Traditionally, military branches would purchase a ground control station and select a systems integrator to build the software for that specific station from scratch and completely customize it for that station, Barnett said. Now, with the FACE standard, instead of building from scratch, companies such as RTI can build portable components that are independent of the hardware.
 
The Navy, for example, could have a ground control station “designed for shipboard deployment or a soldier might have a portable ground control station on something like a tablet, but they both have some common applications that have to run on them,” said Barnett. “You shouldn’t have to rewrite that application you should be able to run that same application on the tablet as on the shipboard ground control station.
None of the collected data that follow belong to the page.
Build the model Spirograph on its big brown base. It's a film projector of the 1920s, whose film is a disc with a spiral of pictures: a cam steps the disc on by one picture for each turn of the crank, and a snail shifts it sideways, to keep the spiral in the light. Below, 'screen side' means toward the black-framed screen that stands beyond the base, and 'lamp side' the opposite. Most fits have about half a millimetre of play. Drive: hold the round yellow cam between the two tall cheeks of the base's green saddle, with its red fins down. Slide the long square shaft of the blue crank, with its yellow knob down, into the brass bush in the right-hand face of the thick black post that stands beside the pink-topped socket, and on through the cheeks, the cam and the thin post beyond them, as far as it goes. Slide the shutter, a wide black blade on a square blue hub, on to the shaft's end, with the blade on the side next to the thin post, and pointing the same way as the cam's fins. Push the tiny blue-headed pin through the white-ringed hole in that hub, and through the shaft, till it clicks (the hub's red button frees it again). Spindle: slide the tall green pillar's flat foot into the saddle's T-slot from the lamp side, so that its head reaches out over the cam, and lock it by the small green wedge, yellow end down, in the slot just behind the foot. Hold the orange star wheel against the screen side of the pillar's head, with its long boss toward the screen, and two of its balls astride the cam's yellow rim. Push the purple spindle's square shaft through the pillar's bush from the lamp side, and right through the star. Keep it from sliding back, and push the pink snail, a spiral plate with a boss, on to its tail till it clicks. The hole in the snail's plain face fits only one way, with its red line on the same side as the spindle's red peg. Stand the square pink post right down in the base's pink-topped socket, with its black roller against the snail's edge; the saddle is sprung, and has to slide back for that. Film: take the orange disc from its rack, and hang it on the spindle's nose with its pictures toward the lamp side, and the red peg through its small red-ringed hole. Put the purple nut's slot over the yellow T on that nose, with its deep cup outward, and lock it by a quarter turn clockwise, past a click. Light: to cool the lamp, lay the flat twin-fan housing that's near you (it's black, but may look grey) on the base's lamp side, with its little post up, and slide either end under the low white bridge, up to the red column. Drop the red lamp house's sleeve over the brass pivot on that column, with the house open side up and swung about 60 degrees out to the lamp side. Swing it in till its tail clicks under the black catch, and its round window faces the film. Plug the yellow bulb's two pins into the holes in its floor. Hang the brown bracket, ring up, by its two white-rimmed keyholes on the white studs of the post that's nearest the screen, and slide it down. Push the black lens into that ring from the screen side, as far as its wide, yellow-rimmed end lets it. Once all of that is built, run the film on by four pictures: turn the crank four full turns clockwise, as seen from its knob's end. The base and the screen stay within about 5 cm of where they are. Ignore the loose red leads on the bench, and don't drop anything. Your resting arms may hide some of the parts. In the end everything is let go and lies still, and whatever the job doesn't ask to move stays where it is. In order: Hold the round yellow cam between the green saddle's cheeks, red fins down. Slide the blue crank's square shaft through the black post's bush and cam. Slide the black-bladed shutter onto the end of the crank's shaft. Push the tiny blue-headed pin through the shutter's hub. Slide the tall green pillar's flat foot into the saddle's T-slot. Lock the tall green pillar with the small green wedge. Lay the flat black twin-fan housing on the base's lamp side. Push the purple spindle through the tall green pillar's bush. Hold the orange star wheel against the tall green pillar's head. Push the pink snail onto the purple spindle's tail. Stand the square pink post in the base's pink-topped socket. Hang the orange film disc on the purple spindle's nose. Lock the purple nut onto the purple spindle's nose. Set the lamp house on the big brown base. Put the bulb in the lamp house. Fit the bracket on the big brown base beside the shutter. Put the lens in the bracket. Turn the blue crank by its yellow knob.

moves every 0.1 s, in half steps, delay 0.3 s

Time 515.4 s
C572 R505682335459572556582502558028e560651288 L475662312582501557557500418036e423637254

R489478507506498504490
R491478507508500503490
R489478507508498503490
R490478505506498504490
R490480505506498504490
So that’s what FACE allows you to do by defining what that underlying platform is.”
 
RTI’s TSS is a common set of Application Programming Interfaces (APIs) and data model elements designed to provide the flexibility of rapidly and cost effectively integrating avionics capabilities in support of the Army’s dynamic mission requirements, according to van Dyke.
 

General Dynamics and RTI will make the open framework developed from this collaboration available for reuse by other organizations looking to build UAS and ground segments in line with FACE standards.